Le désinvestissement dans le secteur du charbon et des combustibles fossiles est un autre exemple. Les seuils relatifs à ces politiques de désinvestissement sont là pour une raison et présenter un fonds d’investissement comme « ex-fossiles » avec des possibilités d’interprétations aussi diverses sera forcément trompeur pour un investisseur. Le plus important encore une fois est de faire preuve de transparence en s’assurant que les investisseurs comprennent clairement dans quoi ils investissent.
3. Différencier clairement l’impact sur le monde réel de l’impact ” virtuel “
C’est un des chevaux de bataille de 2DII, et plus que jamais d’actualité ! Affirmer qu’une réduction des émissions d’un portefeuille d’investissement équivaut à une réduction des émissions dans le monde réel ou laisser planer une certaine ambiguïté à ce sujet est trompeur vis-à-vis de l’investisseur.

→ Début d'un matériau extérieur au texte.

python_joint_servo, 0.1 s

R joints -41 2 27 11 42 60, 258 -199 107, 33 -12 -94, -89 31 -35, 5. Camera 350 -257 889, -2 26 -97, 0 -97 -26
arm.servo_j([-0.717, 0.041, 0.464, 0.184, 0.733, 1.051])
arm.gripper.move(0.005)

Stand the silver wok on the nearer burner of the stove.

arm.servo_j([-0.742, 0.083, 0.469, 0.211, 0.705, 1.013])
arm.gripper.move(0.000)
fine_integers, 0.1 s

Pourquoi avoir recours à de telles allégations quand de bonnes pratiques existent ? Être ambigu en revendiquant des “réductions d’émissions” alors qu’elles sont “virtuelles” peut être problématique à terme. Il ne s’agit pas que d’une question de risque de poursuites ou enquêtes, mais plus globalement de crédibilité de la finance durable et de sa capacité à sensibiliser et engager les investisseurs de détail.

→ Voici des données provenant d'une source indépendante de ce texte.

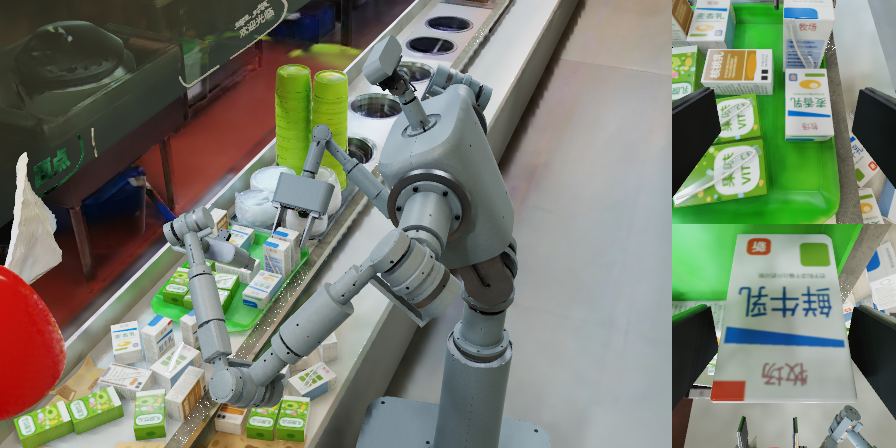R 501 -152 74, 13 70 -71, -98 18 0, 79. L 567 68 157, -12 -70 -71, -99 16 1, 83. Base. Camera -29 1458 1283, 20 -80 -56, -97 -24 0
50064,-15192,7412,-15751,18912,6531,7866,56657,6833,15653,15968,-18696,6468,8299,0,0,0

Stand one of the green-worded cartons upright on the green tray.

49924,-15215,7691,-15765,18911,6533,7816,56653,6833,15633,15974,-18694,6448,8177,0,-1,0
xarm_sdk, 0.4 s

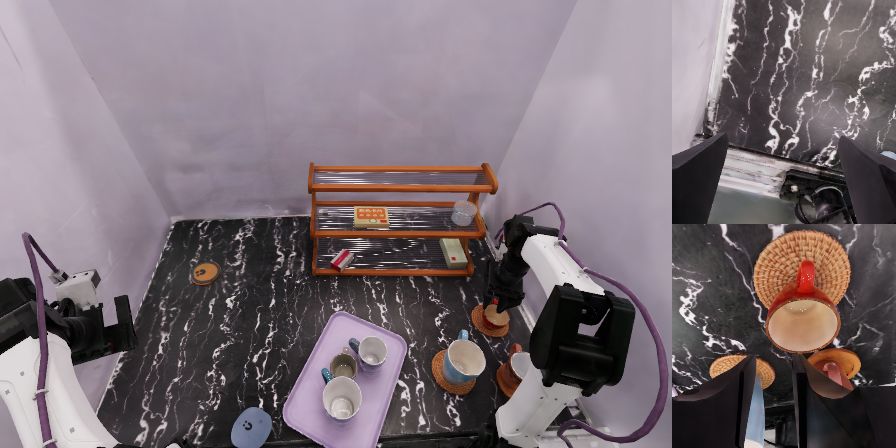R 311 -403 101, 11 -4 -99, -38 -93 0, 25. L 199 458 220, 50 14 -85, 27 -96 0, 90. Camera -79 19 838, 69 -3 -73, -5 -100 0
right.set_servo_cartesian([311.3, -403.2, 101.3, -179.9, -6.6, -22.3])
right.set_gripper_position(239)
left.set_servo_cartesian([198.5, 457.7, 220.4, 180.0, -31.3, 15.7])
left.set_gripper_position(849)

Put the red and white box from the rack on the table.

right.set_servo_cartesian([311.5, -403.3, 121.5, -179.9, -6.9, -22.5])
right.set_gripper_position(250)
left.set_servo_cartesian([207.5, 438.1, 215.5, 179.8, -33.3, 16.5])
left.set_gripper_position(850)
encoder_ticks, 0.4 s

4. Attention aux affirmations selon lesquelles “ESG” équivaut à “durable”.
La question continue de se poser : les scores ESG représentent-ils une performance de durabilité ou des risques de durabilité ? Les communications relatives aux données se contredisent parfois dans un même document. Tant que l’incertitude planera, affirmer que les fonds qui utilisent les scores ESG dans leur stratégie sont plus durables posera clairement un problème. Réduire les risques ESG n’équivaut pas à être plus durable, ni à rechercher des résultats plus durables. Un fonds qui affiche des caractéristiques de durabilité alors que sa stratégie se concentre sur les données relatives aux risques ESG doit être clair sur cette distinction et s’assurer de la clarté des informations de son fournisseur de données.

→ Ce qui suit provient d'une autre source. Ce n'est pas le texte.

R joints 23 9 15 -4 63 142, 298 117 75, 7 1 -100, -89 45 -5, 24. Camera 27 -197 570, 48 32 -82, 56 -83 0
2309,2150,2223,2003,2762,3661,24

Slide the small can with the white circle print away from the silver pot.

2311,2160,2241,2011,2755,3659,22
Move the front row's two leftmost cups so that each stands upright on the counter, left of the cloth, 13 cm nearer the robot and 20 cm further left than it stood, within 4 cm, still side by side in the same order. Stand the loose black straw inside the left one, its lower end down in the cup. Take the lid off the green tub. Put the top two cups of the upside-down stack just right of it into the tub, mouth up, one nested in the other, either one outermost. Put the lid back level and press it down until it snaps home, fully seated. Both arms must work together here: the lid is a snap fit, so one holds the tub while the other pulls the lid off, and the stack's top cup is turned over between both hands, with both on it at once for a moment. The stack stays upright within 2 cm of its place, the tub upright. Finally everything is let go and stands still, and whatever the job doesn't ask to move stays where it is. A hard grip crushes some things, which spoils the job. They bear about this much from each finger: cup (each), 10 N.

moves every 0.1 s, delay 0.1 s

5. Bannir les formulations ambiguës
Les formulations ambiguës ne sont pas conformes aux critères définis par le groupe de discussion sur les allégations commerciales environnementales, le Multi-Stakeholder Dialogue on Environmental Claims (MDEC). Des allégations telles que “Investissez et sauvez la planète” sont problématiques à la fois parce qu’elles sont ambiguës et parce qu’elles promettent des résultats d’investissement que l’investisseur ne peut pas nécessairement tenir. Les autorités réglementaires bondiraient si un gérant d’actifs affirmait : “Investissez dans notre fonds et obtenez un rendement garanti de 20 %”. “Sauver la planète” ou “réduire le changement climatique” sont des promesses qu’un investisseur ne peut pas tenir en investissant dans un fonds liquide. Ce n’est pas un problème en soit, il en va de même en matière de performances. En revanche, dans le cas des allégations commerciales relatives aux performances, les avertissements abondent, alors qu’ils sont clairement inexistants pour les allégations commerciales environnementales.